La prima volta che scrissi degli Zetas fu nel marzo 2001, allora lavoravo per un giornale di Monterey e fui testimone di un conflitto a fuoco. Chiamai il mio direttore dicendogli che avevo conosciuto una banda che si chiamava Los Zetas e lui mi disse che era assurdo che ci fosse un gruppo di narcotrafficanti che si effigiasse dell’ultima lettera dell’alfabeto. Dieci anni dopo gli Zetas si attestano come i re del narcotraffico sudamericano… Nel 2010 quando gli scontri tra bande erano al culmine un mio amico giornalista, padrino di mio figlio, è stato rapito e picchiato a Reynosa. Rilasciato mi disse scoraggiato: «Il giornalismo è finito, non ha senso quello che facciamo». A quel punto dovevo fare una scelta: abbandonare l’inchiesta o pubblicarla il prima possibile.
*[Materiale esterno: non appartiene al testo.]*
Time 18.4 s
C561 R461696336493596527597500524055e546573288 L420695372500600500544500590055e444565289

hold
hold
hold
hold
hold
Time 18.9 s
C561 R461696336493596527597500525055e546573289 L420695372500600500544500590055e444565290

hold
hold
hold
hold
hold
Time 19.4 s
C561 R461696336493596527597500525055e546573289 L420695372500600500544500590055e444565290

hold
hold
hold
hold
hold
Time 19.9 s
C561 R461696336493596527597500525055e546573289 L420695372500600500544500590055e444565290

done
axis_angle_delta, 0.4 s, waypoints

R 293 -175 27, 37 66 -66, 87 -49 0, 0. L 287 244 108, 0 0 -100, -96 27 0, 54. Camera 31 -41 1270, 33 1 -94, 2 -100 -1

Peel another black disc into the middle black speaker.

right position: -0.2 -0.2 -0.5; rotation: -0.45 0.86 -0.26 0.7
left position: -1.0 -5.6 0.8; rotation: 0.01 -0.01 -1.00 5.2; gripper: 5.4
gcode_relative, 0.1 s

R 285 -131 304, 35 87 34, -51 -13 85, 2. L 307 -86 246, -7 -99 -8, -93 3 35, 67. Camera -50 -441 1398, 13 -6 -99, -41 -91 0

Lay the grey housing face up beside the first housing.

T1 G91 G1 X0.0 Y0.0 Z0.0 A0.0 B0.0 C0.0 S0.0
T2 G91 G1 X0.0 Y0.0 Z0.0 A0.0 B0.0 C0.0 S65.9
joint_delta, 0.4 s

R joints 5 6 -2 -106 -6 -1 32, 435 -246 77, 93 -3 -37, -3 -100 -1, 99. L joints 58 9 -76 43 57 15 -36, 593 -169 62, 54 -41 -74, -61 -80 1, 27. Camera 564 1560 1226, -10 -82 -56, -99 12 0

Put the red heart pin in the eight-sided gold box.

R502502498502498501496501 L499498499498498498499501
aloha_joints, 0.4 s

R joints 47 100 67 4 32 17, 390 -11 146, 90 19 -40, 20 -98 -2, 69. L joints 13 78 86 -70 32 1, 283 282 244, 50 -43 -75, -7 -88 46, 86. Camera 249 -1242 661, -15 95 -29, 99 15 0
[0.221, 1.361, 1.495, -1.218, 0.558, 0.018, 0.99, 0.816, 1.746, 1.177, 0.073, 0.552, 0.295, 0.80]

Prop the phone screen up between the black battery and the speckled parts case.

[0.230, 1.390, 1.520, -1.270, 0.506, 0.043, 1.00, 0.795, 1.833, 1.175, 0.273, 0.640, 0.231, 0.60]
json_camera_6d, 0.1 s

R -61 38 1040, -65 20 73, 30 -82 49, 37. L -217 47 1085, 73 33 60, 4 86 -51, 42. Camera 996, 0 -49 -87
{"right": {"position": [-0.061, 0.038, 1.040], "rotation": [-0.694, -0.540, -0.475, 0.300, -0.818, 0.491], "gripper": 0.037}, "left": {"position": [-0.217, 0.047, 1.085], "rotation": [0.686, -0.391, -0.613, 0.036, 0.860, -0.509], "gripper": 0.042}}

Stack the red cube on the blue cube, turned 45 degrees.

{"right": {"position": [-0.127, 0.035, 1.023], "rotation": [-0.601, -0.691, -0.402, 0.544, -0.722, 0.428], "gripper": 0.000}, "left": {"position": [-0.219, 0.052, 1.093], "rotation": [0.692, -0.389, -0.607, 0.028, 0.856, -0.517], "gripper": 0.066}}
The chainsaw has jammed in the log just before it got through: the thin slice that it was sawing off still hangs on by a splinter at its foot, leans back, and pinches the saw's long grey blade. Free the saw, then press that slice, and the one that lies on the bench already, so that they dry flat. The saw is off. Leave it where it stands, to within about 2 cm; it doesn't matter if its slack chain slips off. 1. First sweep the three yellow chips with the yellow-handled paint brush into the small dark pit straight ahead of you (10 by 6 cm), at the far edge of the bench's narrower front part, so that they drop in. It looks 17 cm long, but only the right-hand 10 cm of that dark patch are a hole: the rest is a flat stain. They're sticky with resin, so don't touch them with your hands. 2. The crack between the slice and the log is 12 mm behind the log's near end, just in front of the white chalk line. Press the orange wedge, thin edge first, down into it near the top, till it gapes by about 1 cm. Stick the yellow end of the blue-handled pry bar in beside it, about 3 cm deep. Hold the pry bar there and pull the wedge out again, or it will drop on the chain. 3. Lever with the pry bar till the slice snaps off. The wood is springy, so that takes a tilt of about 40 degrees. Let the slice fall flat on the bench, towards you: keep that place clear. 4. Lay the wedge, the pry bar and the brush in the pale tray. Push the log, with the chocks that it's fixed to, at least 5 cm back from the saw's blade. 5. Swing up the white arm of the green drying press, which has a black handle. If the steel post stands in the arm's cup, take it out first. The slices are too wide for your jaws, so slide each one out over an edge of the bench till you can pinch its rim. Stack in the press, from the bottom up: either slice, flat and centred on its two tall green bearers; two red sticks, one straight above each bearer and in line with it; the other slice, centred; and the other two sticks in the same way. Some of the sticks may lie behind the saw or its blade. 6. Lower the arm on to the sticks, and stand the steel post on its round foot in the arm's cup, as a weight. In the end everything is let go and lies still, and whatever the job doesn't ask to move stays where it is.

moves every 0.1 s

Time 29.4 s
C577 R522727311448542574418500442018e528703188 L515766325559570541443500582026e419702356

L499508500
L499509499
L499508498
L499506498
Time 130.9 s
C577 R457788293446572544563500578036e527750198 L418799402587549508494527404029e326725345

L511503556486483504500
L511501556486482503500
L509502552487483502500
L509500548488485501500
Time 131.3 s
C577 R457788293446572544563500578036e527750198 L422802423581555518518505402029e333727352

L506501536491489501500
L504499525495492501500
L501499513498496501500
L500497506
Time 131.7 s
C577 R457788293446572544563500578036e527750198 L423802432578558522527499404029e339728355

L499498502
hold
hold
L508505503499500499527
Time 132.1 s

Hai paura visto che hai scelto di continuare a vivere con tua moglie e tuo figlio nel luogo dove domina la banda che hai denunciato?
Ricevo ogni giorno minacce ma ci sono viceversa molte persone interessate a quello che faccio. La solidarietà e il sostegno sono più forti delle minacce. Non ho mai voluto spettacolarizzare la mia posizione, farmi considerare un morto che cammina. Porre la mia storia personale davanti alla Storia.
Conosci Zero zero zero di Roberto Saviano che riguarda proprio la realtà del narcotraffico?
Non ho letto Zero zero zero, perché non è stato ancora tradotto in spagnolo. Mi piacerebbe conoscere di persona Saviano, con il quale ci scriviamo già da tempo. Considero il suo primo testo, Gomorra, un libro importante perché conferma quello che pensiamo io e molti colleghi sudamericani e statunitensi. Cioè che la mafia non è più quella del Padrino ma una multinazionale affiliata a molti gruppi criminali nazionali. Come ha dimostrato bene successivamente anche il libro-inchiesta di Vincenzo Spagnolo Cocaina SpA.